I was studying cubic spline interpolation and then I stumbled upon "Cubic runout spline". The idea behind it is that you set the boundary conditions for second derivatives to be:
$f_1''(x_0) = 2f_1''(x_1) - f_2''(x_2)$
$f_n''(x_n) = 2f_n''(x_{n-1}) - f_{n-1}''(x_{n-2})$
As a result, the first two and last two points have their own single curve.
Now, I've figured out the natural, clamped, periodic, not-a-knot type splines and their ideas and proofs, but this one for some reason confused me.
I want to try prove that $M_0 = 2M_1 - M_2$ <=> first 2 curves are the same. I wrote a system of equations for $M_0, M_1$ and $M_2$, where $M_i$ - is a second derivative of our function at point i. I ended up with this:
$S_i(x) = \alpha_i + \beta_i (x - x_i) + \gamma_i (x - x_i)^2 + \delta_i (x - x_i)^3$
$M_0 = 2 \gamma_0$
$M_1 = 2 \gamma_1 = 2 \gamma_0 + 6\delta_0 h_1$
$M_2 = 2 \gamma_1 + 6 \delta_1 h_2$
$h$ is the difference between adjacent x-values
Now, I decided to split the solution into 2 parts: first one is where $h_1 = h_2 = h$ and the second is where they are different.
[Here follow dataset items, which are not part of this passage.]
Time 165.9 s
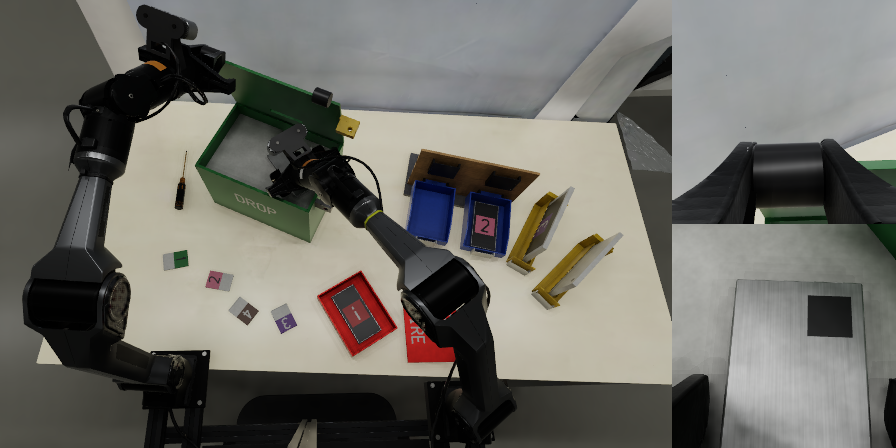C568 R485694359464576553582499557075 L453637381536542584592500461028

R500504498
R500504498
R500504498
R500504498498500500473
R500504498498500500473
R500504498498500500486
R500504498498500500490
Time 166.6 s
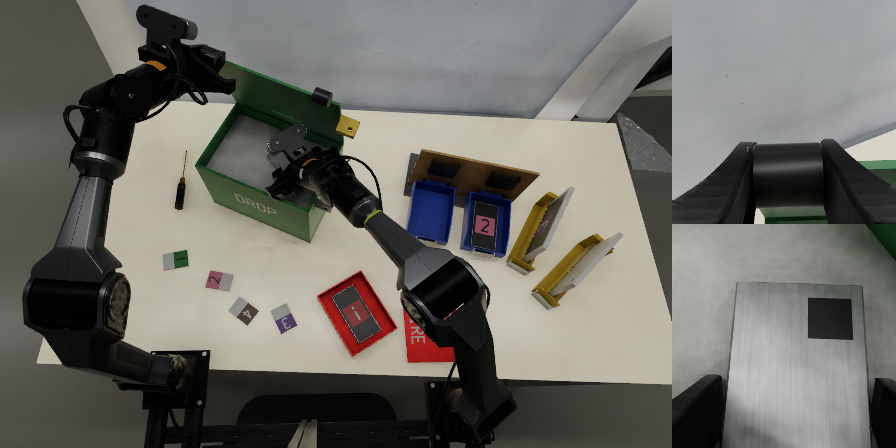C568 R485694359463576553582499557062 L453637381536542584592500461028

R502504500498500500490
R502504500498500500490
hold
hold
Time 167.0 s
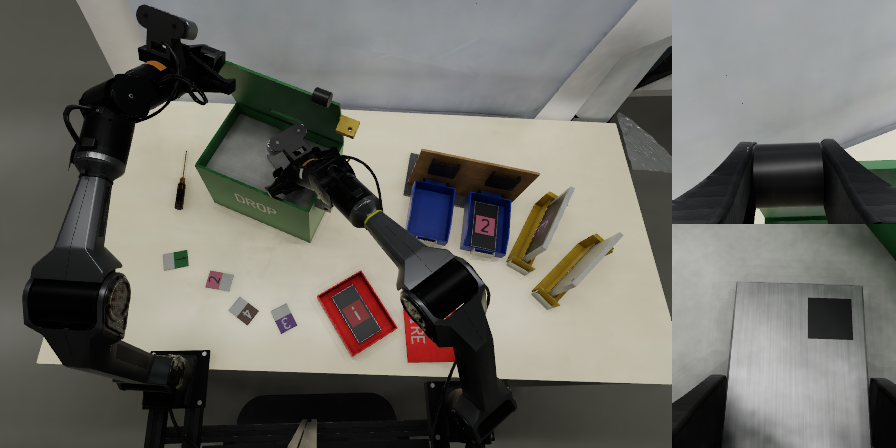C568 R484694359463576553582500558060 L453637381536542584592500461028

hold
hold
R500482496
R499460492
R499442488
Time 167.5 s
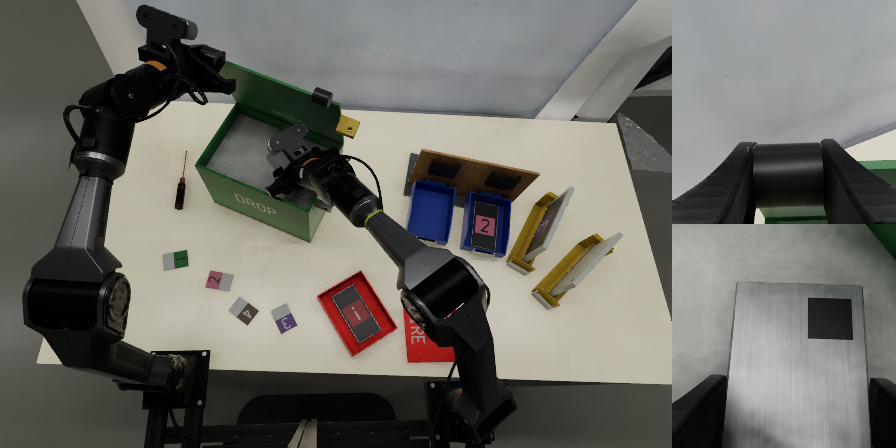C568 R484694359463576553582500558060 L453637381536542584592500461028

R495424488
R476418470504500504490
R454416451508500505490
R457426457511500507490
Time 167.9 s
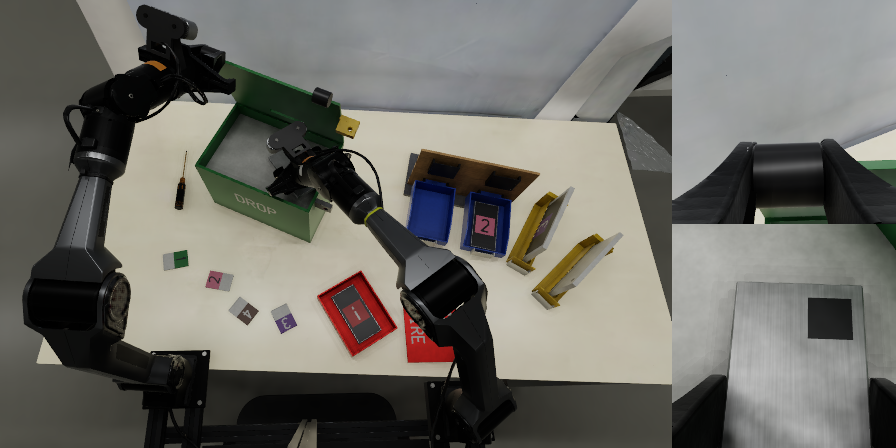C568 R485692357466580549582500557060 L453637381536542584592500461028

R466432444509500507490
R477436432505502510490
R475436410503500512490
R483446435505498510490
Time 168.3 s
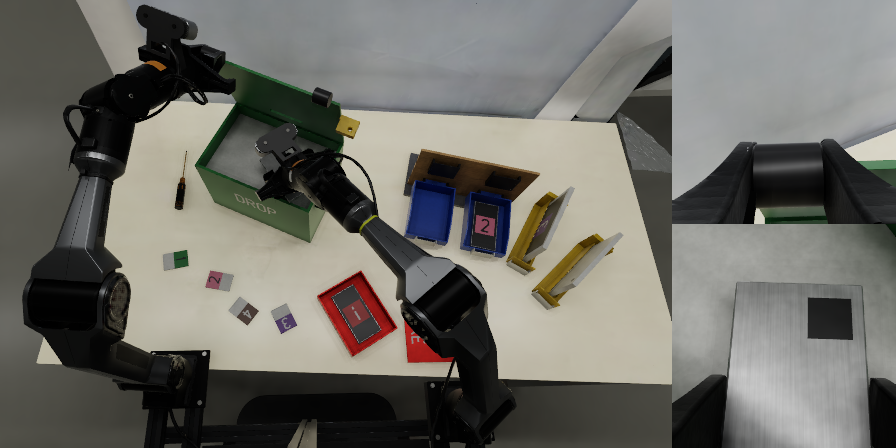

- for the first part: solving this from right to left (i.e. same curves => equation holds) yielded $\delta_0 = \delta_1 = 0$, which then gave me $M_0 = M_1 = M_2$, which gives me the final equation. Now, the opposite (left to right) proof kinda stopped me. I managed to derive the equality of delta but for gamma I failed to proceed further.
Could anyone give me a hint regarding the proper approach towards this?